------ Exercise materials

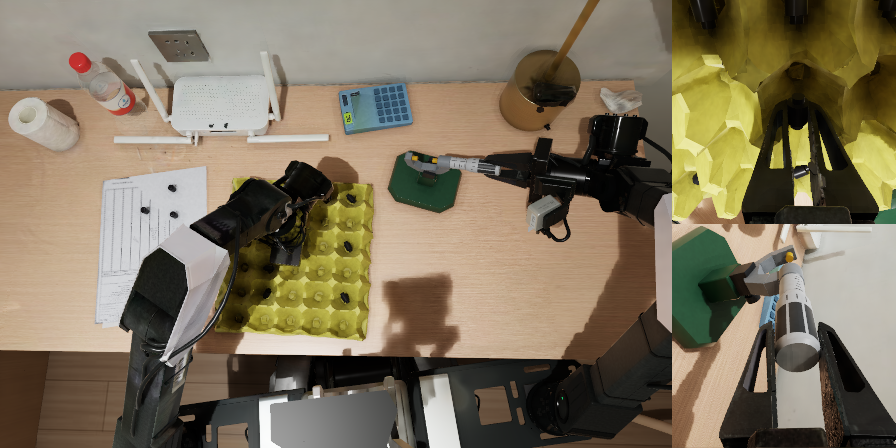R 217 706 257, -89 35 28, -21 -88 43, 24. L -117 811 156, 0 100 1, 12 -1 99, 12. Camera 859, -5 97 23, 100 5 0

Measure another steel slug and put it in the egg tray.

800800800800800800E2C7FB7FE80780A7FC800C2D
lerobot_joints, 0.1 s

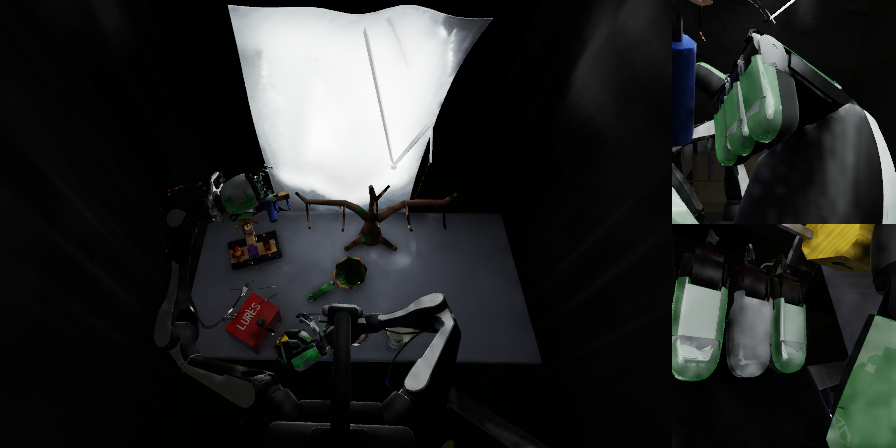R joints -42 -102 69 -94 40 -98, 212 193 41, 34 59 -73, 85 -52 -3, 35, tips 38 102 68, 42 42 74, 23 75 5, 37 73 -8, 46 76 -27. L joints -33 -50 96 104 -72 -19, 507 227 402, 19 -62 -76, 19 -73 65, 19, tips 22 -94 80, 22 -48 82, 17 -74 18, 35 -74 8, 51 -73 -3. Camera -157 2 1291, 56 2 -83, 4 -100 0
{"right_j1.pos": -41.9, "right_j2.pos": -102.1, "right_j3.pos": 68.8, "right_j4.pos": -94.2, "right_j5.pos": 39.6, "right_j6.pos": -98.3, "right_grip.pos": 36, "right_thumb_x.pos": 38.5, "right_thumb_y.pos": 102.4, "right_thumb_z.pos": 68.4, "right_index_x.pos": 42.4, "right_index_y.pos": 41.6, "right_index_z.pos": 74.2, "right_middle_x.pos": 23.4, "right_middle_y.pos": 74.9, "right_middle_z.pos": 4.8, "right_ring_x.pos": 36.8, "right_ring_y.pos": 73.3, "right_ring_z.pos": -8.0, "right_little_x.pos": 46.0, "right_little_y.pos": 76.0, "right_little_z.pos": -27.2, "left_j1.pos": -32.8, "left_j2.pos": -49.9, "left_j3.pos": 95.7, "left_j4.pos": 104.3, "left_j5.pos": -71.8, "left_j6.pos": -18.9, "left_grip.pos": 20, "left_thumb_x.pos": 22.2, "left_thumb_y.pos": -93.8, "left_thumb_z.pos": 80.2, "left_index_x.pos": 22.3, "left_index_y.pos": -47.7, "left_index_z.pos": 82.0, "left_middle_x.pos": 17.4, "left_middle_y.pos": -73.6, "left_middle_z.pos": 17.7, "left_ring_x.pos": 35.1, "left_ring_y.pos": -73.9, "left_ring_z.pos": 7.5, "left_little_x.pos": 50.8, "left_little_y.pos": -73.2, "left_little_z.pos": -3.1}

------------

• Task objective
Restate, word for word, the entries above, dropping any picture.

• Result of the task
R 217 706 257, -89 35 28, -21 -88 43, 24. L -117 811 156, 0 100 1, 12 -1 99, 12. Camera 859, -5 97 23, 100 5 0

Measure another steel slug and put it in the egg tray.

800800800800800800E2C7FB7FE80780A7FC800C2D
lerobot_joints, 0.1 s

R joints -42 -102 69 -94 40 -98, 212 193 41, 34 59 -73, 85 -52 -3, 35, tips 38 102 68, 42 42 74, 23 75 5, 37 73 -8, 46 76 -27. L joints -33 -50 96 104 -72 -19, 507 227 402, 19 -62 -76, 19 -73 65, 19, tips 22 -94 80, 22 -48 82, 17 -74 18, 35 -74 8, 51 -73 -3. Camera -157 2 1291, 56 2 -83, 4 -100 0
{"right_j1.pos": -41.9, "right_j2.pos": -102.1, "right_j3.pos": 68.8, "right_j4.pos": -94.2, "right_j5.pos": 39.6, "right_j6.pos": -98.3, "right_grip.pos": 36, "right_thumb_x.pos": 38.5, "right_thumb_y.pos": 102.4, "right_thumb_z.pos": 68.4, "right_index_x.pos": 42.4, "right_index_y.pos": 41.6, "right_index_z.pos": 74.2, "right_middle_x.pos": 23.4, "right_middle_y.pos": 74.9, "right_middle_z.pos": 4.8, "right_ring_x.pos": 36.8, "right_ring_y.pos": 73.3, "right_ring_z.pos": -8.0, "right_little_x.pos": 46.0, "right_little_y.pos": 76.0, "right_little_z.pos": -27.2, "left_j1.pos": -32.8, "left_j2.pos": -49.9, "left_j3.pos": 95.7, "left_j4.pos": 104.3, "left_j5.pos": -71.8, "left_j6.pos": -18.9, "left_grip.pos": 20, "left_thumb_x.pos": 22.2, "left_thumb_y.pos": -93.8, "left_thumb_z.pos": 80.2, "left_index_x.pos": 22.3, "left_index_y.pos": -47.7, "left_index_z.pos": 82.0, "left_middle_x.pos": 17.4, "left_middle_y.pos": -73.6, "left_middle_z.pos": 17.7, "left_ring_x.pos": 35.1, "left_ring_y.pos": -73.9, "left_ring_z.pos": 7.5, "left_little_x.pos": 50.8, "left_little_y.pos": -73.2, "left_little_z.pos": -3.1}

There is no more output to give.